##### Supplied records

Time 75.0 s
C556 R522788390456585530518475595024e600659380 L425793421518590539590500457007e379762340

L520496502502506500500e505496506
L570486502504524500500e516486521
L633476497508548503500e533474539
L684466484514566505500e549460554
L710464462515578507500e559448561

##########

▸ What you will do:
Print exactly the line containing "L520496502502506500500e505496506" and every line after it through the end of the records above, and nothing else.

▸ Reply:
L520496502502506500500e505496506
L570486502504524500500e516486521
L633476497508548503500e533474539
L684466484514566505500e549460554
L710464462515578507500e559448561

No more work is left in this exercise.